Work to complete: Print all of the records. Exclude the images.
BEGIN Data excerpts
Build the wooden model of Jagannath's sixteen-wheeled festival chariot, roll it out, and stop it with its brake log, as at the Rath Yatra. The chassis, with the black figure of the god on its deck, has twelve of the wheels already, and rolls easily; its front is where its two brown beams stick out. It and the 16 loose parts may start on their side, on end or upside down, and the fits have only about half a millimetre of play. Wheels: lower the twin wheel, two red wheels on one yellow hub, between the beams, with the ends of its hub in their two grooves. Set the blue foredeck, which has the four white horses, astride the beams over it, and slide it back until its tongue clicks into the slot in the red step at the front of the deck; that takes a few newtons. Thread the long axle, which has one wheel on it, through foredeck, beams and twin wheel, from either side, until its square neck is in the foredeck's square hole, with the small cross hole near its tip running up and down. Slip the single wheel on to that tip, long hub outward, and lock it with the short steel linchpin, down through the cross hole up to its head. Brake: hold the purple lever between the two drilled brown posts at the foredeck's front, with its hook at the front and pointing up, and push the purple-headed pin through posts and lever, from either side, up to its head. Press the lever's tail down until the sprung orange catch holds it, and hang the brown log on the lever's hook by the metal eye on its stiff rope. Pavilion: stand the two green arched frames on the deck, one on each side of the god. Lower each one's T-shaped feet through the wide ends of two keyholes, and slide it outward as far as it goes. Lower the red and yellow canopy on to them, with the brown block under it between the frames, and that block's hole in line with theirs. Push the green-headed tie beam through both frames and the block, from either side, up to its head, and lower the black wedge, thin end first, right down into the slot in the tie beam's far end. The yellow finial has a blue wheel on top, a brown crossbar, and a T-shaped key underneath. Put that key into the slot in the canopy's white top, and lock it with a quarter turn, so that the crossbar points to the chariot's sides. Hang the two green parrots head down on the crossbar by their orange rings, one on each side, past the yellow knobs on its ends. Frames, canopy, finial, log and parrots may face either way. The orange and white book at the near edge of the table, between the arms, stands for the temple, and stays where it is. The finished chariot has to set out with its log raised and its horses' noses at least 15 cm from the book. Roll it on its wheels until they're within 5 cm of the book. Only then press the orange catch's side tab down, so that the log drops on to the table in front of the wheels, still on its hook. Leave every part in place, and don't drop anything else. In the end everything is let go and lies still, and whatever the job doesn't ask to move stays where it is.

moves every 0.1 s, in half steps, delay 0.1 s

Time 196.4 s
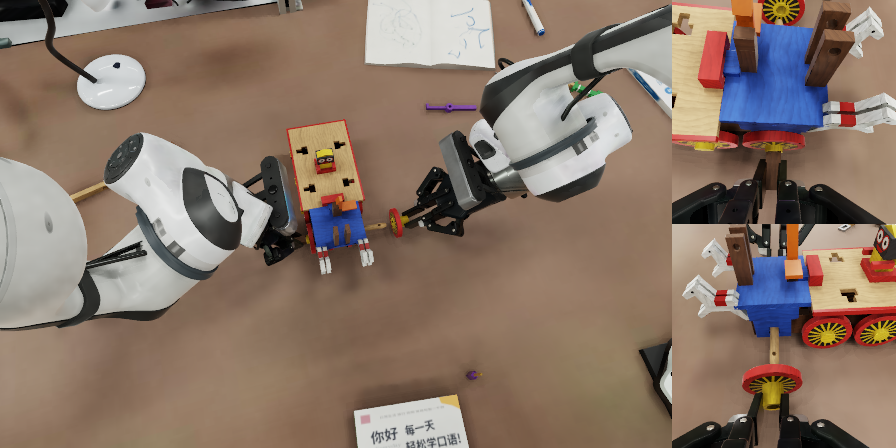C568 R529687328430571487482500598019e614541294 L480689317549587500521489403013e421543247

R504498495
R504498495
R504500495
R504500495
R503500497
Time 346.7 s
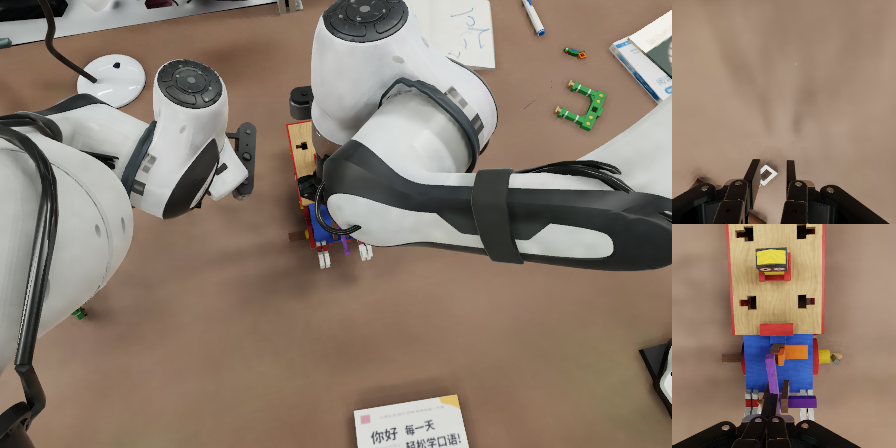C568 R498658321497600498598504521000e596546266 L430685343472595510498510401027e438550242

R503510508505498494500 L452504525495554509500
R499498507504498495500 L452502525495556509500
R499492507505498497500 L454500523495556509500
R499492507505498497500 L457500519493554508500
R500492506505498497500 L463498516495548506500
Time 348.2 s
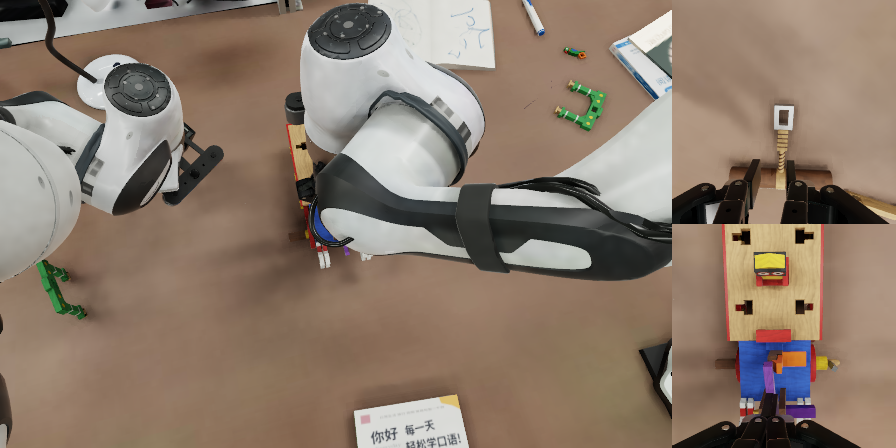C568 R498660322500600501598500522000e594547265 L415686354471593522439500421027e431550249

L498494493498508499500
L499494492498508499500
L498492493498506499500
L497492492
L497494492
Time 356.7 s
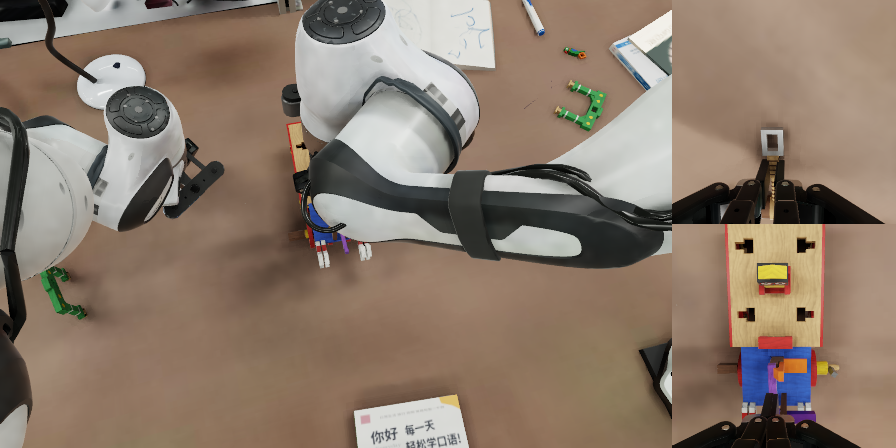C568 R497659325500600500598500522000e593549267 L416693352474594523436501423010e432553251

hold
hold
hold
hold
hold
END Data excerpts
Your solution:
Build the wooden model of Jagannath's sixteen-wheeled festival chariot, roll it out, and stop it with its brake log, as at the Rath Yatra. The chassis, with the black figure of the god on its deck, has twelve of the wheels already, and rolls easily; its front is where its two brown beams stick out. It and the 16 loose parts may start on their side, on end or upside down, and the fits have only about half a millimetre of play. Wheels: lower the twin wheel, two red wheels on one yellow hub, between the beams, with the ends of its hub in their two grooves. Set the blue foredeck, which has the four white horses, astride the beams over it, and slide it back until its tongue clicks into the slot in the red step at the front of the deck; that takes a few newtons. Thread the long axle, which has one wheel on it, through foredeck, beams and twin wheel, from either side, until its square neck is in the foredeck's square hole, with the small cross hole near its tip running up and down. Slip the single wheel on to that tip, long hub outward, and lock it with the short steel linchpin, down through the cross hole up to its head. Brake: hold the purple lever between the two drilled brown posts at the foredeck's front, with its hook at the front and pointing up, and push the purple-headed pin through posts and lever, from either side, up to its head. Press the lever's tail down until the sprung orange catch holds it, and hang the brown log on the lever's hook by the metal eye on its stiff rope. Pavilion: stand the two green arched frames on the deck, one on each side of the god. Lower each one's T-shaped feet through the wide ends of two keyholes, and slide it outward as far as it goes. Lower the red and yellow canopy on to them, with the brown block under it between the frames, and that block's hole in line with theirs. Push the green-headed tie beam through both frames and the block, from either side, up to its head, and lower the black wedge, thin end first, right down into the slot in the tie beam's far end. The yellow finial has a blue wheel on top, a brown crossbar, and a T-shaped key underneath. Put that key into the slot in the canopy's white top, and lock it with a quarter turn, so that the crossbar points to the chariot's sides. Hang the two green parrots head down on the crossbar by their orange rings, one on each side, past the yellow knobs on its ends. Frames, canopy, finial, log and parrots may face either way. The orange and white book at the near edge of the table, between the arms, stands for the temple, and stays where it is. The finished chariot has to set out with its log raised and its horses' noses at least 15 cm from the book. Roll it on its wheels until they're within 5 cm of the book. Only then press the orange catch's side tab down, so that the log drops on to the table in front of the wheels, still on its hook. Leave every part in place, and don't drop anything else. In the end everything is let go and lies still, and whatever the job doesn't ask to move stays where it is.

moves every 0.1 s, in half steps, delay 0.1 s

Time 196.4 s
C568 R529687328430571487482500598019e614541294 L480689317549587500521489403013e421543247

R504498495
R504498495
R504500495
R504500495
R503500497
Time 346.7 s
C568 R498658321497600498598504521000e596546266 L430685343472595510498510401027e438550242

R503510508505498494500 L452504525495554509500
R499498507504498495500 L452502525495556509500
R499492507505498497500 L454500523495556509500
R499492507505498497500 L457500519493554508500
R500492506505498497500 L463498516495548506500
Time 348.2 s
C568 R498660322500600501598500522000e594547265 L415686354471593522439500421027e431550249

L498494493498508499500
L499494492498508499500
L498492493498506499500
L497492492
L497494492
Time 356.7 s
C568 R497659325500600500598500522000e593549267 L416693352474594523436501423010e432553251

hold
hold
hold
hold
hold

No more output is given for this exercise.